In 1991, Isabelle Giannini wrote her M.Phil. dissertation entitled A ave resgatada: a impossibilidade da leveza do ser, cujo foco centrou-se no estudo da etnoclassificação da avifauna pelos Xikrin do Cateté e do simbolismo das aves nos vários campos da vida social em que são significativas. whose focus centred on the study of the ethnoclassification of the bird life by the Cateté Xikrin and the symbolism of birds in the various field of social life in which they are meaningful. In 2000, Fabíola Andéas da Silva presented a doctoral thesis entitled As tecnologias e seus significados: um estudo da cerâmica Assurini do Xingu e da cestaria dos Kayapó Xikrin sob uma perspectiva etno-arqueológica. The author seeks to demonstrate that the productive processes in Xikrin material culture are not just an indicator of the adaptability or efficiency of humans in solving problems deriving from their relationship with the material world, but also a social construction.

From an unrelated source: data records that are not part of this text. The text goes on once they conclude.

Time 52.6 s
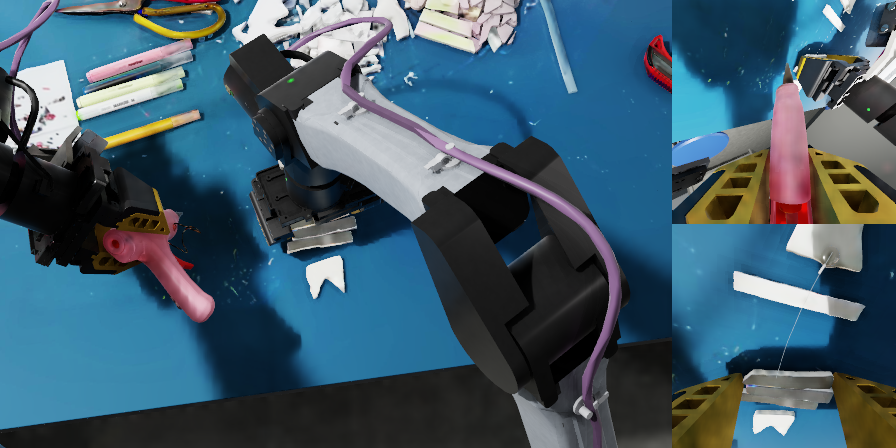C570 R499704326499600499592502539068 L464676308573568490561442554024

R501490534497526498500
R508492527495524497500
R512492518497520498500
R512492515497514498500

In articles published in Povos Indígenas no Brasil (1991/1995 e 1996/2000), Giannini approaches more contemporary questions concerning the predatory and illegal model of timber extraction and the defence of sustainable management by the Xikrin of the Cateté. The same publications contain articles on timber exploration and mineral extraction in the Xikrin do Bacajá indigenous area, written by the anthropologist William Fisher. The author completed a dissertation in 1991, Dualism and its discontents: social organization na village fissioning among the Xikrin Kayapó of Central-Brazil, and in 2000 published the book Rainforest exchanges: industry and community on amazonian frontier. The latter studies the relations between the Bacajá Xikrin society and their environment. Clarice Cohn in her recent M.Phil. dissertation A criança indígena: a concepção Xikrin de infância e aprendizado investigates the way in which the Bacajá Xikrin conceive infancy and learning. The study is based on a description of children’s experiences in daily life and rituals, as well as the occasions and modes of learning and teaching, in order to perceive their specificity.